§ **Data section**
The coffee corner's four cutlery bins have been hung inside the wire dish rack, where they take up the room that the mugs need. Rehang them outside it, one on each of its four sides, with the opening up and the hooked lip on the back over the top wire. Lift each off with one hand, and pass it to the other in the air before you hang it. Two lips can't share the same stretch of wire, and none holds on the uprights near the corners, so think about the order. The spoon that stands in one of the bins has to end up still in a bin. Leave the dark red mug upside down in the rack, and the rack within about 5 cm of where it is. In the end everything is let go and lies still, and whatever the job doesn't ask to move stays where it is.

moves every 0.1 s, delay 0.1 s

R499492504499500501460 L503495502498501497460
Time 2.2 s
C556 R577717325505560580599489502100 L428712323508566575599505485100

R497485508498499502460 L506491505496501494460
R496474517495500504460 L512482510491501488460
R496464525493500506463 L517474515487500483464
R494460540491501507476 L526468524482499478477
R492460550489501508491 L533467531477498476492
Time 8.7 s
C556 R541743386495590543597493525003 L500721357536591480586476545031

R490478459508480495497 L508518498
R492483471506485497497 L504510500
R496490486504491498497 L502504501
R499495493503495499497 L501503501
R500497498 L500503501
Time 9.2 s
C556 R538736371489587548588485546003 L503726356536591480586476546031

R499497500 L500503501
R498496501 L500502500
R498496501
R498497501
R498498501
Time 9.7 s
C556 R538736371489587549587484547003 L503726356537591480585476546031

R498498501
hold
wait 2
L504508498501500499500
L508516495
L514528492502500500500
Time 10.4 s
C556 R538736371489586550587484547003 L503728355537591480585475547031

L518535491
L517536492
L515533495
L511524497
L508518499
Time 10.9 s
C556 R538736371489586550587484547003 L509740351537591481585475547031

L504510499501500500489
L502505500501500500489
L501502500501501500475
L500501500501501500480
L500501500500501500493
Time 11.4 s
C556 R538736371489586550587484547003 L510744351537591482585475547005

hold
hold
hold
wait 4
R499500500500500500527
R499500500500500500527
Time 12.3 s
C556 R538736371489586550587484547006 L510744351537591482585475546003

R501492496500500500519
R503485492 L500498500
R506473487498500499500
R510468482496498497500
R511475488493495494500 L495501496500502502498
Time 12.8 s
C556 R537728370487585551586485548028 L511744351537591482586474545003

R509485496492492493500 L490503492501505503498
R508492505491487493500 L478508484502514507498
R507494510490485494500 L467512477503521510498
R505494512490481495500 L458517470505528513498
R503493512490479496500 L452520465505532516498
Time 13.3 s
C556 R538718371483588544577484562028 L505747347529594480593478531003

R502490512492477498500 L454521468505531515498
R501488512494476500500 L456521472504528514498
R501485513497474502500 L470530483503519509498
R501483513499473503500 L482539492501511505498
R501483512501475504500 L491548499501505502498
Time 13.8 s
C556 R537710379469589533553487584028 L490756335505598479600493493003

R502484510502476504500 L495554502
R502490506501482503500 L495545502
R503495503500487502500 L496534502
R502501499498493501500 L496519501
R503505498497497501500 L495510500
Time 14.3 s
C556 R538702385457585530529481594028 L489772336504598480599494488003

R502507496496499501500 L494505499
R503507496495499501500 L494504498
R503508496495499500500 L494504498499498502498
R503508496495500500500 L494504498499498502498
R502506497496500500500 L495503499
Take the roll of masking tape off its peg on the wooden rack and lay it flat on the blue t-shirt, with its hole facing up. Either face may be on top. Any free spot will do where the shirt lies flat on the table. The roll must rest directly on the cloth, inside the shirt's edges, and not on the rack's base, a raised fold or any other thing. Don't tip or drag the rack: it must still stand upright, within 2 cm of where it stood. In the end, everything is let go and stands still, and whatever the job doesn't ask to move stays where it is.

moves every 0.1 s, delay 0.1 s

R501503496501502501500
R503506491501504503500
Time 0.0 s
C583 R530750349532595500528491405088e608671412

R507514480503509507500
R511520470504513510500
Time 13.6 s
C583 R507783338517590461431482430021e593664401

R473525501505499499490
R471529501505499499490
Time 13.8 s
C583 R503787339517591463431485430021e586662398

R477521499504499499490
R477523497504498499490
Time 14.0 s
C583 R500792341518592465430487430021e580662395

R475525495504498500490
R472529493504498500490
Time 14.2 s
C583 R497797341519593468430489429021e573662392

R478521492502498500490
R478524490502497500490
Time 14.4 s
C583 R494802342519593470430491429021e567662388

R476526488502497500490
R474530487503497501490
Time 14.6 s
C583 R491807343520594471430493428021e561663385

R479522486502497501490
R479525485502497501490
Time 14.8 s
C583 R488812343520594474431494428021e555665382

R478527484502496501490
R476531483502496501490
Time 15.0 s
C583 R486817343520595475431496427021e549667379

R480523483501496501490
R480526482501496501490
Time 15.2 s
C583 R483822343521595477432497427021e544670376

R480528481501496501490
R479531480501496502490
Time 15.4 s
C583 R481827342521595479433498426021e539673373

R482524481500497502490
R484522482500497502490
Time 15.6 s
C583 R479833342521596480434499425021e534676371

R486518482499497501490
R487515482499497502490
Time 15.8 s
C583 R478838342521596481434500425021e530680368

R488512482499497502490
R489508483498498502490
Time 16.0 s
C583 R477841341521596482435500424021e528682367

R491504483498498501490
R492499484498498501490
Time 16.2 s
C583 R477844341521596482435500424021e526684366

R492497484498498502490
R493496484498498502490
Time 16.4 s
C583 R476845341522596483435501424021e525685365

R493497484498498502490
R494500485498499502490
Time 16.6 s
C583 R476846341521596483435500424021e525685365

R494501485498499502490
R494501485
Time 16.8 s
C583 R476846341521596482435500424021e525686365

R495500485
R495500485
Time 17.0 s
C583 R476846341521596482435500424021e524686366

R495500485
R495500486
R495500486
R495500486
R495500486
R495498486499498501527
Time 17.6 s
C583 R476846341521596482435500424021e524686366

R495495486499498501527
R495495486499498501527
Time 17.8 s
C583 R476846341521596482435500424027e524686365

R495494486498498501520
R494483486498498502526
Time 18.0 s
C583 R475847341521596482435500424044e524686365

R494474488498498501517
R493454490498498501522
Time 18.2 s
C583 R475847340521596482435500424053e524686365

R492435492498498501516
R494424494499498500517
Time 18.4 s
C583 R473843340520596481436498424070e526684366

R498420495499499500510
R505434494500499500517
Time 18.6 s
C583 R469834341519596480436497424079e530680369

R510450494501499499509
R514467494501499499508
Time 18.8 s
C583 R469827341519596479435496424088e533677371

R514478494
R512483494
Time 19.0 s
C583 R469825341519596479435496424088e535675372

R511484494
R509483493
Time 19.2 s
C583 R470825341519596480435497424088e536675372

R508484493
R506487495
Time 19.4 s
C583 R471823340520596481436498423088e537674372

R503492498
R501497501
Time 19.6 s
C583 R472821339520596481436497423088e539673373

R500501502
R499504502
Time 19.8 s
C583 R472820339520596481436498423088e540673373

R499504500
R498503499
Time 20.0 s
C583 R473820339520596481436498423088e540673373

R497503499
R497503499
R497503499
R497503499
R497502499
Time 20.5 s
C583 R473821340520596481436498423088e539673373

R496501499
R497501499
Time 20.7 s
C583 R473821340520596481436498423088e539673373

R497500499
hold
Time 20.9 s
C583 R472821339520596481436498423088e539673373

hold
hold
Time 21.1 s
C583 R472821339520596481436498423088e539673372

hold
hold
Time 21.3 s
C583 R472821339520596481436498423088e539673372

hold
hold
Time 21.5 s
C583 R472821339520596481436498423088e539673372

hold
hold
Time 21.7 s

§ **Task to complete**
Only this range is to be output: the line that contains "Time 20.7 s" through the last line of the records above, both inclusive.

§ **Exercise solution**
Time 20.7 s
C583 R473821340520596481436498423088e539673373

R497500499
hold
Time 20.9 s
C583 R472821339520596481436498423088e539673373

hold
hold
Time 21.1 s
C583 R472821339520596481436498423088e539673372

hold
hold
Time 21.3 s
C583 R472821339520596481436498423088e539673372

hold
hold
Time 21.5 s
C583 R472821339520596481436498423088e539673372

hold
hold
Time 21.7 s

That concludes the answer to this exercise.